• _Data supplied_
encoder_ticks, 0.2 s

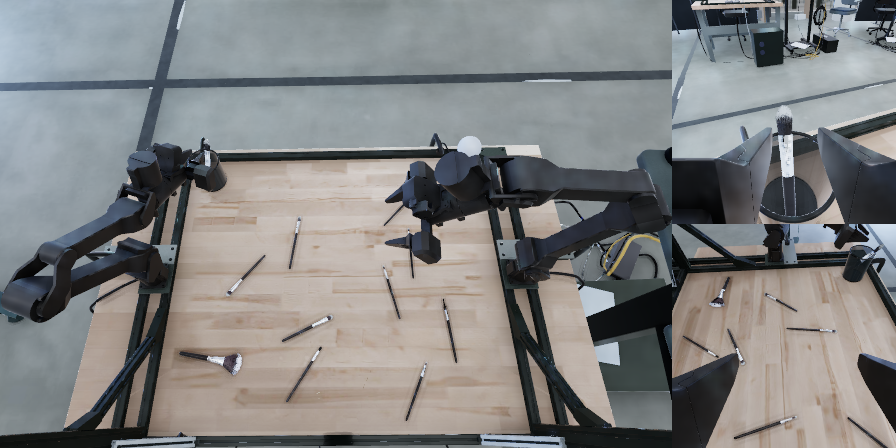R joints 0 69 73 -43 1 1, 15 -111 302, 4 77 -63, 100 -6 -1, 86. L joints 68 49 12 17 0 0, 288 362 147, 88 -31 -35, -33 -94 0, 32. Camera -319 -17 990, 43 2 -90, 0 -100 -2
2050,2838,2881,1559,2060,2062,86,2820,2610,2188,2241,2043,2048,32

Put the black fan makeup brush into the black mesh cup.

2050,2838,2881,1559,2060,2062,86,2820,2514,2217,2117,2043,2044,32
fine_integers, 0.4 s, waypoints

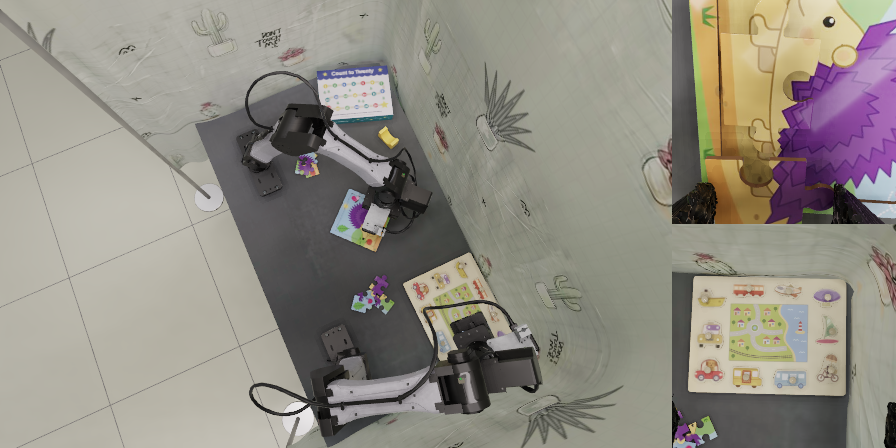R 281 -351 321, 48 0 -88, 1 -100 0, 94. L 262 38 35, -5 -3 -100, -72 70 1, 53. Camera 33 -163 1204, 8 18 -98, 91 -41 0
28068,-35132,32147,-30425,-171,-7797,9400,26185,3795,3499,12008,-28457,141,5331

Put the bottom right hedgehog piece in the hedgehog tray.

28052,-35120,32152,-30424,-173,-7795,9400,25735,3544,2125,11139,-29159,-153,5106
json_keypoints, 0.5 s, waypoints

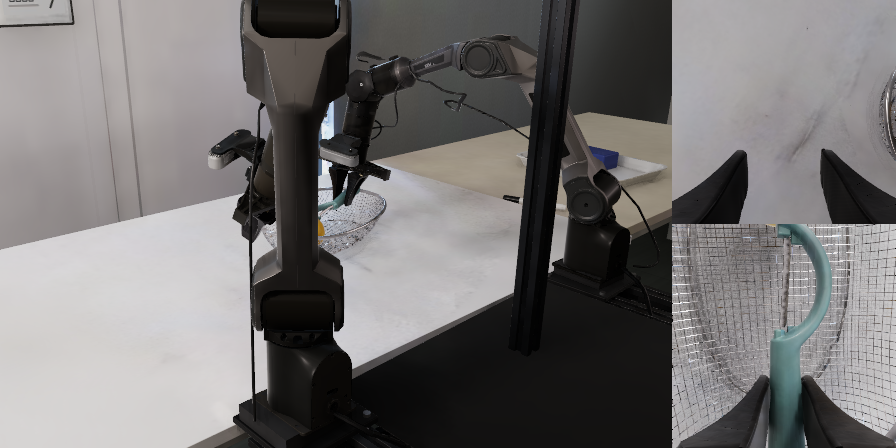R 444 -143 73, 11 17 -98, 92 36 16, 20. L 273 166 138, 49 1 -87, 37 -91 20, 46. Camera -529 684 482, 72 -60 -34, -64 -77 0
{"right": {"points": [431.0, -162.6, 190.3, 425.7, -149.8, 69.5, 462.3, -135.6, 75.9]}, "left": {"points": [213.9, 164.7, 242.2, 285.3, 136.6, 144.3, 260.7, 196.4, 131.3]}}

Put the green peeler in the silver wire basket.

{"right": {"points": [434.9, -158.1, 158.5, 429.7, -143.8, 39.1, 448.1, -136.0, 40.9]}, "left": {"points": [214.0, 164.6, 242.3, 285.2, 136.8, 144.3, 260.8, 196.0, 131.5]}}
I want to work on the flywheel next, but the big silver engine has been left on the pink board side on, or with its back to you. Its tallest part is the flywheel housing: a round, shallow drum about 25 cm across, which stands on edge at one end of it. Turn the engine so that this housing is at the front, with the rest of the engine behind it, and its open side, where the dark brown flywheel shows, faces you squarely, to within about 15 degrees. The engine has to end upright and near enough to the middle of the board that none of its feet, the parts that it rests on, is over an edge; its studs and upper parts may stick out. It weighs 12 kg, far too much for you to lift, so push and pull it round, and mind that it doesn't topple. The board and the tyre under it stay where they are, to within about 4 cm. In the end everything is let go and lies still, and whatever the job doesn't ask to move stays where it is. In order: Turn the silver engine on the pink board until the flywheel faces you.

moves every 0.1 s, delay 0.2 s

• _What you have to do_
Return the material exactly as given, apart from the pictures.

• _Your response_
encoder_ticks, 0.2 s

R joints 0 69 73 -43 1 1, 15 -111 302, 4 77 -63, 100 -6 -1, 86. L joints 68 49 12 17 0 0, 288 362 147, 88 -31 -35, -33 -94 0, 32. Camera -319 -17 990, 43 2 -90, 0 -100 -2
2050,2838,2881,1559,2060,2062,86,2820,2610,2188,2241,2043,2048,32

Put the black fan makeup brush into the black mesh cup.

2050,2838,2881,1559,2060,2062,86,2820,2514,2217,2117,2043,2044,32
fine_integers, 0.4 s, waypoints

R 281 -351 321, 48 0 -88, 1 -100 0, 94. L 262 38 35, -5 -3 -100, -72 70 1, 53. Camera 33 -163 1204, 8 18 -98, 91 -41 0
28068,-35132,32147,-30425,-171,-7797,9400,26185,3795,3499,12008,-28457,141,5331

Put the bottom right hedgehog piece in the hedgehog tray.

28052,-35120,32152,-30424,-173,-7795,9400,25735,3544,2125,11139,-29159,-153,5106
json_keypoints, 0.5 s, waypoints

R 444 -143 73, 11 17 -98, 92 36 16, 20. L 273 166 138, 49 1 -87, 37 -91 20, 46. Camera -529 684 482, 72 -60 -34, -64 -77 0
{"right": {"points": [431.0, -162.6, 190.3, 425.7, -149.8, 69.5, 462.3, -135.6, 75.9]}, "left": {"points": [213.9, 164.7, 242.2, 285.3, 136.6, 144.3, 260.7, 196.4, 131.3]}}

Put the green peeler in the silver wire basket.

{"right": {"points": [434.9, -158.1, 158.5, 429.7, -143.8, 39.1, 448.1, -136.0, 40.9]}, "left": {"points": [214.0, 164.6, 242.3, 285.2, 136.8, 144.3, 260.8, 196.0, 131.5]}}
I want to work on the flywheel next, but the big silver engine has been left on the pink board side on, or with its back to you. Its tallest part is the flywheel housing: a round, shallow drum about 25 cm across, which stands on edge at one end of it. Turn the engine so that this housing is at the front, with the rest of the engine behind it, and its open side, where the dark brown flywheel shows, faces you squarely, to within about 15 degrees. The engine has to end upright and near enough to the middle of the board that none of its feet, the parts that it rests on, is over an edge; its studs and upper parts may stick out. It weighs 12 kg, far too much for you to lift, so push and pull it round, and mind that it doesn't topple. The board and the tyre under it stay where they are, to within about 4 cm. In the end everything is let go and lies still, and whatever the job doesn't ask to move stays where it is. In order: Turn the silver engine on the pink board until the flywheel faces you.

moves every 0.1 s, delay 0.2 s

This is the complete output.